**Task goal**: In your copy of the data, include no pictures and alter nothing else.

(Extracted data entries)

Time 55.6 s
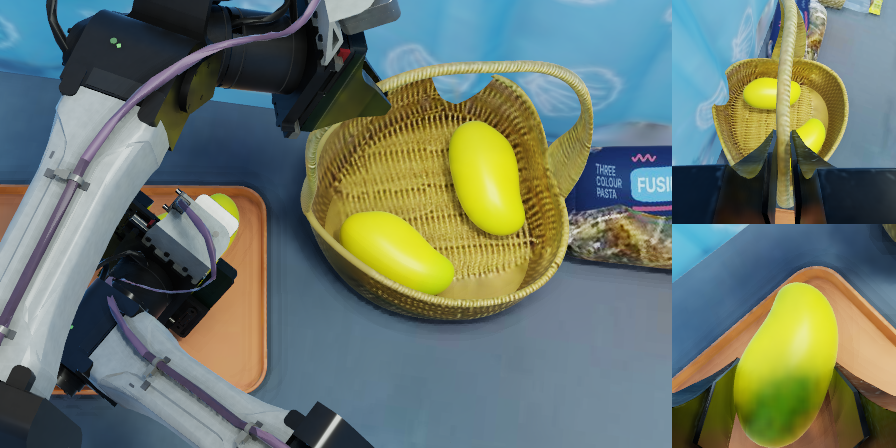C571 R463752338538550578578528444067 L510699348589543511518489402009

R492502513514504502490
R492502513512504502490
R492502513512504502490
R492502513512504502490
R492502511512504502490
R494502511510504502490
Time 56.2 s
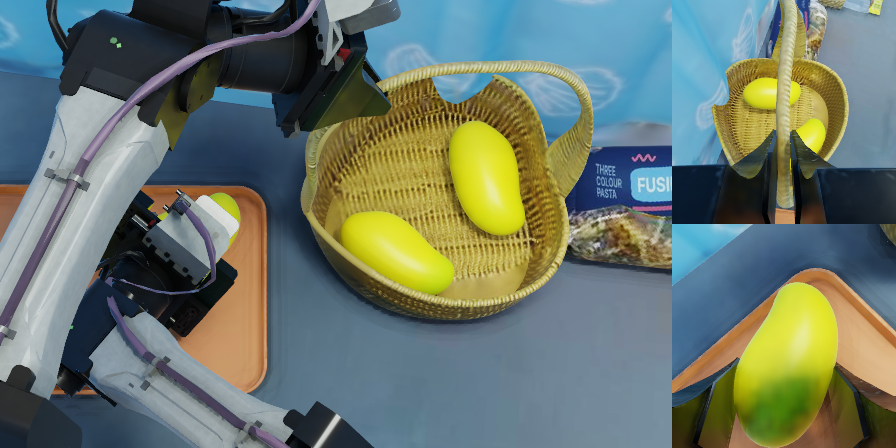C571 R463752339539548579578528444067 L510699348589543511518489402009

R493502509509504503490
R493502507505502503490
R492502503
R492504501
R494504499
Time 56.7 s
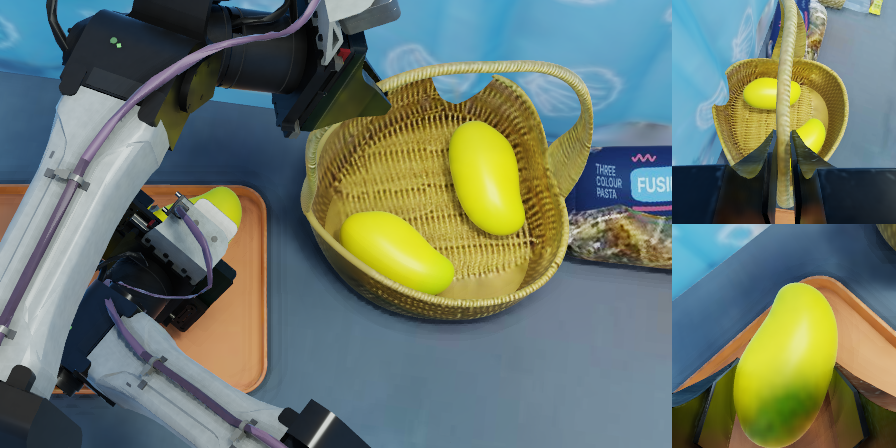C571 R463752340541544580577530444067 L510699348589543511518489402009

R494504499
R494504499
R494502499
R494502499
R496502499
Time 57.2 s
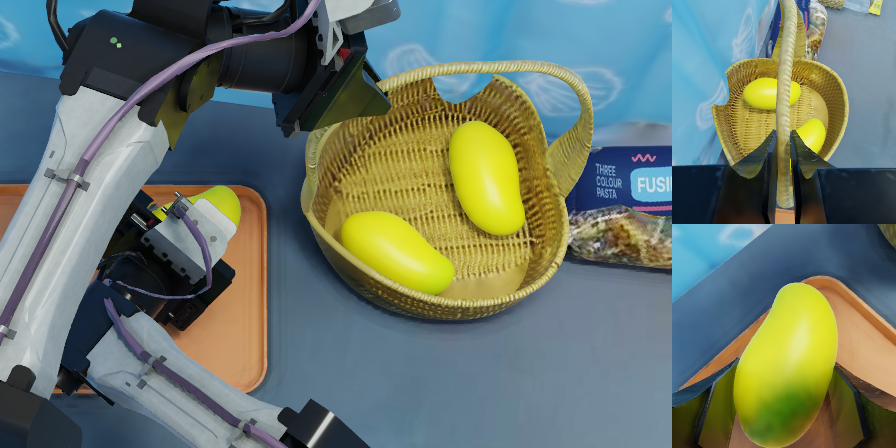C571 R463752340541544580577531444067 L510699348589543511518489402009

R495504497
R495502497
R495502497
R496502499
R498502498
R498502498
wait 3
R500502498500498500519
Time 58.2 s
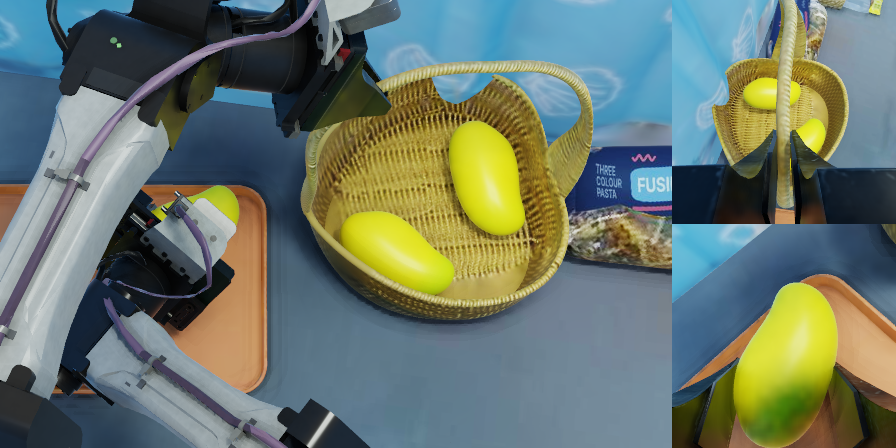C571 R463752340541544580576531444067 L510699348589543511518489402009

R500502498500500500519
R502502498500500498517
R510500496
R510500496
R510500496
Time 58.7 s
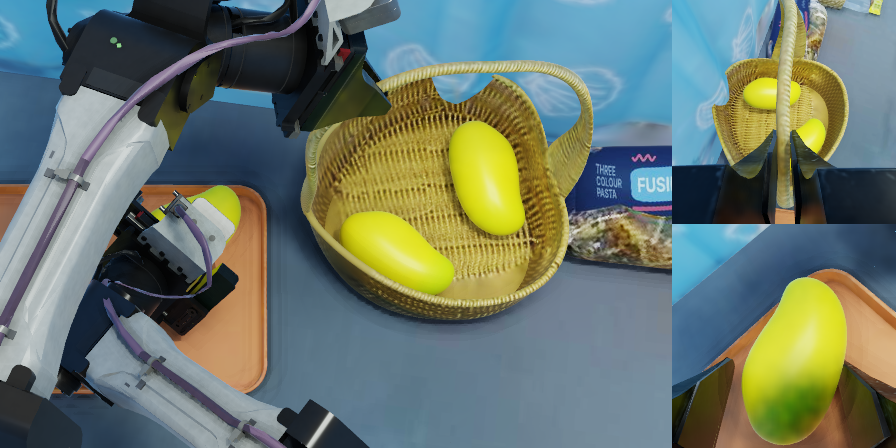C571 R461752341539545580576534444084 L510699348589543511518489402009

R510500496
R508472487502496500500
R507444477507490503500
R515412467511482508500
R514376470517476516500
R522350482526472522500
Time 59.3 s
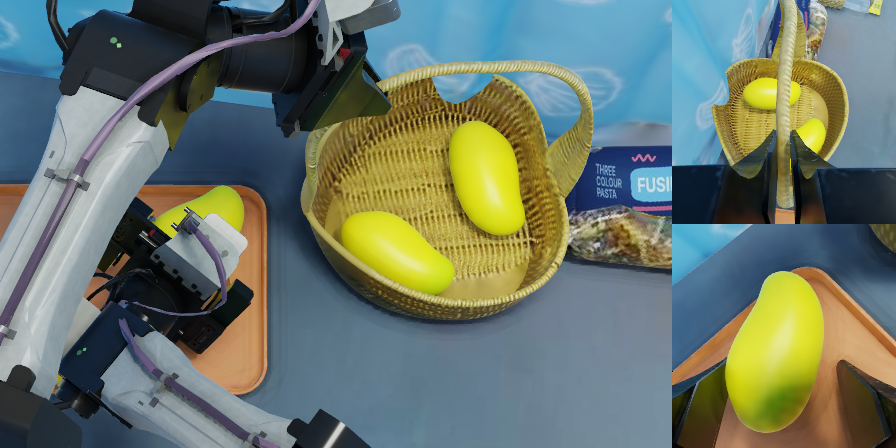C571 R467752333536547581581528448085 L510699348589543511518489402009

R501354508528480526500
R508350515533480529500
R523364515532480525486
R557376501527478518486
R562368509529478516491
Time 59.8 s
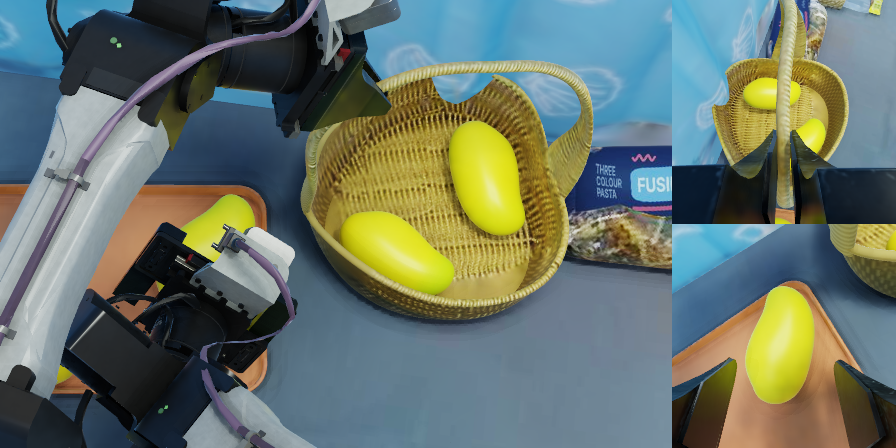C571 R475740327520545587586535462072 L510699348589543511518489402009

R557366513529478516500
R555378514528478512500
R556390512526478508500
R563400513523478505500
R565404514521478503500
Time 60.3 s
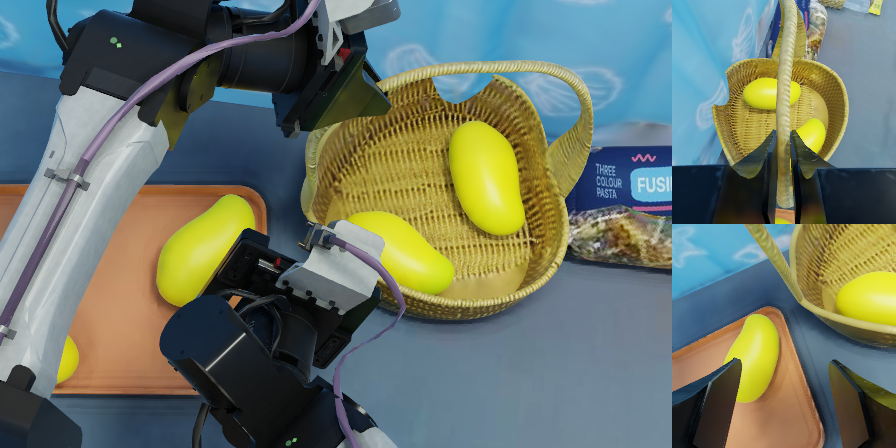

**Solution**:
Time 55.6 s
C571 R463752338538550578578528444067 L510699348589543511518489402009

R492502513514504502490
R492502513512504502490
R492502513512504502490
R492502513512504502490
R492502511512504502490
R494502511510504502490
Time 56.2 s
C571 R463752339539548579578528444067 L510699348589543511518489402009

R493502509509504503490
R493502507505502503490
R492502503
R492504501
R494504499
Time 56.7 s
C571 R463752340541544580577530444067 L510699348589543511518489402009

R494504499
R494504499
R494502499
R494502499
R496502499
Time 57.2 s
C571 R463752340541544580577531444067 L510699348589543511518489402009

R495504497
R495502497
R495502497
R496502499
R498502498
R498502498
wait 3
R500502498500498500519
Time 58.2 s
C571 R463752340541544580576531444067 L510699348589543511518489402009

R500502498500500500519
R502502498500500498517
R510500496
R510500496
R510500496
Time 58.7 s
C571 R461752341539545580576534444084 L510699348589543511518489402009

R510500496
R508472487502496500500
R507444477507490503500
R515412467511482508500
R514376470517476516500
R522350482526472522500
Time 59.3 s
C571 R467752333536547581581528448085 L510699348589543511518489402009

R501354508528480526500
R508350515533480529500
R523364515532480525486
R557376501527478518486
R562368509529478516491
Time 59.8 s
C571 R475740327520545587586535462072 L510699348589543511518489402009

R557366513529478516500
R555378514528478512500
R556390512526478508500
R563400513523478505500
R565404514521478503500
Time 60.3 s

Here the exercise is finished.